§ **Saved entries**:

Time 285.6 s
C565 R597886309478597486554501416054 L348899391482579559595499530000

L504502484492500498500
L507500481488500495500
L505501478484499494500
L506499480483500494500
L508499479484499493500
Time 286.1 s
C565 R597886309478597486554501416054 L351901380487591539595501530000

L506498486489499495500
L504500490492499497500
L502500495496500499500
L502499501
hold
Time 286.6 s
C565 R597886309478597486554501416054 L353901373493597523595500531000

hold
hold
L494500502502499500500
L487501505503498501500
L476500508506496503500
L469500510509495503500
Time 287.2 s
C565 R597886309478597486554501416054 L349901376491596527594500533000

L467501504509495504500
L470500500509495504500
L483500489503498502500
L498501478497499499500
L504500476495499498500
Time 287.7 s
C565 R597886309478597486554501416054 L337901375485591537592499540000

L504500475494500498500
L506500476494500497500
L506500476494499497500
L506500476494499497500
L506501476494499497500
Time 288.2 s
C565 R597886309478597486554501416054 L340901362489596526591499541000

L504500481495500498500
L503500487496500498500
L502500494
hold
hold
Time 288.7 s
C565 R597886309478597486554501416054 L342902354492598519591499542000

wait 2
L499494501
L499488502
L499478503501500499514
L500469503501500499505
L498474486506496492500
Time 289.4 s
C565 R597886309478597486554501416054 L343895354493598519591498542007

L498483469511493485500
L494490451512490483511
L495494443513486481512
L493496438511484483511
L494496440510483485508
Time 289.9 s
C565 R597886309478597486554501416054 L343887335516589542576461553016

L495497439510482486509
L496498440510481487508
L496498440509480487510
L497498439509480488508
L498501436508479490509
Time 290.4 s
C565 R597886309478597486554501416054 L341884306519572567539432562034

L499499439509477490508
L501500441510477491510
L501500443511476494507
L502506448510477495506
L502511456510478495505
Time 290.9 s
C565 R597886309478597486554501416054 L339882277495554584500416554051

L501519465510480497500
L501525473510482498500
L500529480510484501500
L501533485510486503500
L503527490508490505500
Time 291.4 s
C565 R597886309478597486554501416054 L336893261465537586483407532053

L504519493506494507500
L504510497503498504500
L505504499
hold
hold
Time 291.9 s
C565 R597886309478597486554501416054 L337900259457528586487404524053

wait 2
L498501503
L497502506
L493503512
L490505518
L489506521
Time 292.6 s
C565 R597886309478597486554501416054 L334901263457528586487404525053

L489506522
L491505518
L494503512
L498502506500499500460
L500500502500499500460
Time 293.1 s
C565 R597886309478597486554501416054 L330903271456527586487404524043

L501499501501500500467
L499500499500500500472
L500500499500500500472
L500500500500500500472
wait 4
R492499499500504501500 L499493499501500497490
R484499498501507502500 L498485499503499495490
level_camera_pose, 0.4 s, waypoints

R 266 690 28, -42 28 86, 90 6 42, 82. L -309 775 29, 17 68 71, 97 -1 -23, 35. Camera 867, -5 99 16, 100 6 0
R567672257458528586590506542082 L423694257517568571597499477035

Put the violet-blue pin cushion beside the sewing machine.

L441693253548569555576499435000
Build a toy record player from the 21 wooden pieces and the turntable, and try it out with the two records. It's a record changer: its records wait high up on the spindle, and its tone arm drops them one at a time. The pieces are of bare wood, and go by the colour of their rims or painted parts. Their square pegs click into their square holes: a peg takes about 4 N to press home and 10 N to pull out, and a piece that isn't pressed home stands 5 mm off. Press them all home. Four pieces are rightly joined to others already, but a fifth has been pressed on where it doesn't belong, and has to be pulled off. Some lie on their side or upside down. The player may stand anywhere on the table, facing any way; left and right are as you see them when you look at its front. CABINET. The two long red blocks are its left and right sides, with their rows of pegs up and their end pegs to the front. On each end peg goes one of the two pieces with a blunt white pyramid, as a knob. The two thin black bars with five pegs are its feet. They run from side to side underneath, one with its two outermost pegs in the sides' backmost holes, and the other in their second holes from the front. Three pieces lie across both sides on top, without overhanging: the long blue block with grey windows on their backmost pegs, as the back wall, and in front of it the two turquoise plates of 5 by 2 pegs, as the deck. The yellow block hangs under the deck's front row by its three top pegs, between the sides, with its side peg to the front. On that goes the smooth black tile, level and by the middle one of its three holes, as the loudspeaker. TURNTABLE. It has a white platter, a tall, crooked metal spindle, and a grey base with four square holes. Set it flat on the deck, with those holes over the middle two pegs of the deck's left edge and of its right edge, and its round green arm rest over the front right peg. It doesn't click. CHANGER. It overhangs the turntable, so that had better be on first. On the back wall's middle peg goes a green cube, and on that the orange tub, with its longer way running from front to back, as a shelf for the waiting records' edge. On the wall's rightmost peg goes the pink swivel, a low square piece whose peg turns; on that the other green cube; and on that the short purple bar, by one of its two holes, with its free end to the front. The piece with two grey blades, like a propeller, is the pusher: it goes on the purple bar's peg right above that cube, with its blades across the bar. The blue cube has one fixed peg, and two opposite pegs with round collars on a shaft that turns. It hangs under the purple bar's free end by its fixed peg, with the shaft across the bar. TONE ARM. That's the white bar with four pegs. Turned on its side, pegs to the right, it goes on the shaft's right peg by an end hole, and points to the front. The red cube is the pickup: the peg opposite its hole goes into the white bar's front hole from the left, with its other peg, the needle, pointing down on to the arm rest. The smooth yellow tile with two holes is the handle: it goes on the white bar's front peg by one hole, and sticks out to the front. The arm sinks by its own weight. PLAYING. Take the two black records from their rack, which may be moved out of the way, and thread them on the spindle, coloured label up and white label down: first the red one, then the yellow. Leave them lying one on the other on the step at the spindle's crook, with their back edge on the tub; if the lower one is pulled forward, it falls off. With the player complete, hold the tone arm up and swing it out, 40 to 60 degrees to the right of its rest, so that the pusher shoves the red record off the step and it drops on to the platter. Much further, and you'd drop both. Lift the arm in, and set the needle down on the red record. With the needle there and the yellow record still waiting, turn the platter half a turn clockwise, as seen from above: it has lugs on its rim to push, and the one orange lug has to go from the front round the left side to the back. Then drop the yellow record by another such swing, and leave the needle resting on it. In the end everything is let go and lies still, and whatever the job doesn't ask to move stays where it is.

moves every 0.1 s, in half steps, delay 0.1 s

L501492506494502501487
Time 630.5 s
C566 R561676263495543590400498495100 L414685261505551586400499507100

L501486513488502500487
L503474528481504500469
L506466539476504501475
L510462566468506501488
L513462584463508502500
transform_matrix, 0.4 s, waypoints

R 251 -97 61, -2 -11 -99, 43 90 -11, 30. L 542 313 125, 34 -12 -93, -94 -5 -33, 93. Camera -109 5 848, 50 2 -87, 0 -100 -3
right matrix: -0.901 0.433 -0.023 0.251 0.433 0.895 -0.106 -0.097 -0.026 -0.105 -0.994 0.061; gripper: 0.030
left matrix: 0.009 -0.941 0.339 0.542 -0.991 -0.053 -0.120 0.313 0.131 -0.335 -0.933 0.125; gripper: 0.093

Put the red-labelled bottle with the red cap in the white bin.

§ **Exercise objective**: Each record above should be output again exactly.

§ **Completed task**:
Time 285.6 s
C565 R597886309478597486554501416054 L348899391482579559595499530000

L504502484492500498500
L507500481488500495500
L505501478484499494500
L506499480483500494500
L508499479484499493500
Time 286.1 s
C565 R597886309478597486554501416054 L351901380487591539595501530000

L506498486489499495500
L504500490492499497500
L502500495496500499500
L502499501
hold
Time 286.6 s
C565 R597886309478597486554501416054 L353901373493597523595500531000

hold
hold
L494500502502499500500
L487501505503498501500
L476500508506496503500
L469500510509495503500
Time 287.2 s
C565 R597886309478597486554501416054 L349901376491596527594500533000

L467501504509495504500
L470500500509495504500
L483500489503498502500
L498501478497499499500
L504500476495499498500
Time 287.7 s
C565 R597886309478597486554501416054 L337901375485591537592499540000

L504500475494500498500
L506500476494500497500
L506500476494499497500
L506500476494499497500
L506501476494499497500
Time 288.2 s
C565 R597886309478597486554501416054 L340901362489596526591499541000

L504500481495500498500
L503500487496500498500
L502500494
hold
hold
Time 288.7 s
C565 R597886309478597486554501416054 L342902354492598519591499542000

wait 2
L499494501
L499488502
L499478503501500499514
L500469503501500499505
L498474486506496492500
Time 289.4 s
C565 R597886309478597486554501416054 L343895354493598519591498542007

L498483469511493485500
L494490451512490483511
L495494443513486481512
L493496438511484483511
L494496440510483485508
Time 289.9 s
C565 R597886309478597486554501416054 L343887335516589542576461553016

L495497439510482486509
L496498440510481487508
L496498440509480487510
L497498439509480488508
L498501436508479490509
Time 290.4 s
C565 R597886309478597486554501416054 L341884306519572567539432562034

L499499439509477490508
L501500441510477491510
L501500443511476494507
L502506448510477495506
L502511456510478495505
Time 290.9 s
C565 R597886309478597486554501416054 L339882277495554584500416554051

L501519465510480497500
L501525473510482498500
L500529480510484501500
L501533485510486503500
L503527490508490505500
Time 291.4 s
C565 R597886309478597486554501416054 L336893261465537586483407532053

L504519493506494507500
L504510497503498504500
L505504499
hold
hold
Time 291.9 s
C565 R597886309478597486554501416054 L337900259457528586487404524053

wait 2
L498501503
L497502506
L493503512
L490505518
L489506521
Time 292.6 s
C565 R597886309478597486554501416054 L334901263457528586487404525053

L489506522
L491505518
L494503512
L498502506500499500460
L500500502500499500460
Time 293.1 s
C565 R597886309478597486554501416054 L330903271456527586487404524043

L501499501501500500467
L499500499500500500472
L500500499500500500472
L500500500500500500472
wait 4
R492499499500504501500 L499493499501500497490
R484499498501507502500 L498485499503499495490
level_camera_pose, 0.4 s, waypoints

R 266 690 28, -42 28 86, 90 6 42, 82. L -309 775 29, 17 68 71, 97 -1 -23, 35. Camera 867, -5 99 16, 100 6 0
R567672257458528586590506542082 L423694257517568571597499477035

Put the violet-blue pin cushion beside the sewing machine.

L441693253548569555576499435000
Build a toy record player from the 21 wooden pieces and the turntable, and try it out with the two records. It's a record changer: its records wait high up on the spindle, and its tone arm drops them one at a time. The pieces are of bare wood, and go by the colour of their rims or painted parts. Their square pegs click into their square holes: a peg takes about 4 N to press home and 10 N to pull out, and a piece that isn't pressed home stands 5 mm off. Press them all home. Four pieces are rightly joined to others already, but a fifth has been pressed on where it doesn't belong, and has to be pulled off. Some lie on their side or upside down. The player may stand anywhere on the table, facing any way; left and right are as you see them when you look at its front. CABINET. The two long red blocks are its left and right sides, with their rows of pegs up and their end pegs to the front. On each end peg goes one of the two pieces with a blunt white pyramid, as a knob. The two thin black bars with five pegs are its feet. They run from side to side underneath, one with its two outermost pegs in the sides' backmost holes, and the other in their second holes from the front. Three pieces lie across both sides on top, without overhanging: the long blue block with grey windows on their backmost pegs, as the back wall, and in front of it the two turquoise plates of 5 by 2 pegs, as the deck. The yellow block hangs under the deck's front row by its three top pegs, between the sides, with its side peg to the front. On that goes the smooth black tile, level and by the middle one of its three holes, as the loudspeaker. TURNTABLE. It has a white platter, a tall, crooked metal spindle, and a grey base with four square holes. Set it flat on the deck, with those holes over the middle two pegs of the deck's left edge and of its right edge, and its round green arm rest over the front right peg. It doesn't click. CHANGER. It overhangs the turntable, so that had better be on first. On the back wall's middle peg goes a green cube, and on that the orange tub, with its longer way running from front to back, as a shelf for the waiting records' edge. On the wall's rightmost peg goes the pink swivel, a low square piece whose peg turns; on that the other green cube; and on that the short purple bar, by one of its two holes, with its free end to the front. The piece with two grey blades, like a propeller, is the pusher: it goes on the purple bar's peg right above that cube, with its blades across the bar. The blue cube has one fixed peg, and two opposite pegs with round collars on a shaft that turns. It hangs under the purple bar's free end by its fixed peg, with the shaft across the bar. TONE ARM. That's the white bar with four pegs. Turned on its side, pegs to the right, it goes on the shaft's right peg by an end hole, and points to the front. The red cube is the pickup: the peg opposite its hole goes into the white bar's front hole from the left, with its other peg, the needle, pointing down on to the arm rest. The smooth yellow tile with two holes is the handle: it goes on the white bar's front peg by one hole, and sticks out to the front. The arm sinks by its own weight. PLAYING. Take the two black records from their rack, which may be moved out of the way, and thread them on the spindle, coloured label up and white label down: first the red one, then the yellow. Leave them lying one on the other on the step at the spindle's crook, with their back edge on the tub; if the lower one is pulled forward, it falls off. With the player complete, hold the tone arm up and swing it out, 40 to 60 degrees to the right of its rest, so that the pusher shoves the red record off the step and it drops on to the platter. Much further, and you'd drop both. Lift the arm in, and set the needle down on the red record. With the needle there and the yellow record still waiting, turn the platter half a turn clockwise, as seen from above: it has lugs on its rim to push, and the one orange lug has to go from the front round the left side to the back. Then drop the yellow record by another such swing, and leave the needle resting on it. In the end everything is let go and lies still, and whatever the job doesn't ask to move stays where it is.

moves every 0.1 s, in half steps, delay 0.1 s

L501492506494502501487
Time 630.5 s
C566 R561676263495543590400498495100 L414685261505551586400499507100

L501486513488502500487
L503474528481504500469
L506466539476504501475
L510462566468506501488
L513462584463508502500
transform_matrix, 0.4 s, waypoints

R 251 -97 61, -2 -11 -99, 43 90 -11, 30. L 542 313 125, 34 -12 -93, -94 -5 -33, 93. Camera -109 5 848, 50 2 -87, 0 -100 -3
right matrix: -0.901 0.433 -0.023 0.251 0.433 0.895 -0.106 -0.097 -0.026 -0.105 -0.994 0.061; gripper: 0.030
left matrix: 0.009 -0.941 0.339 0.542 -0.991 -0.053 -0.120 0.313 0.131 -0.335 -0.933 0.125; gripper: 0.093

Put the red-labelled bottle with the red cap in the white bin.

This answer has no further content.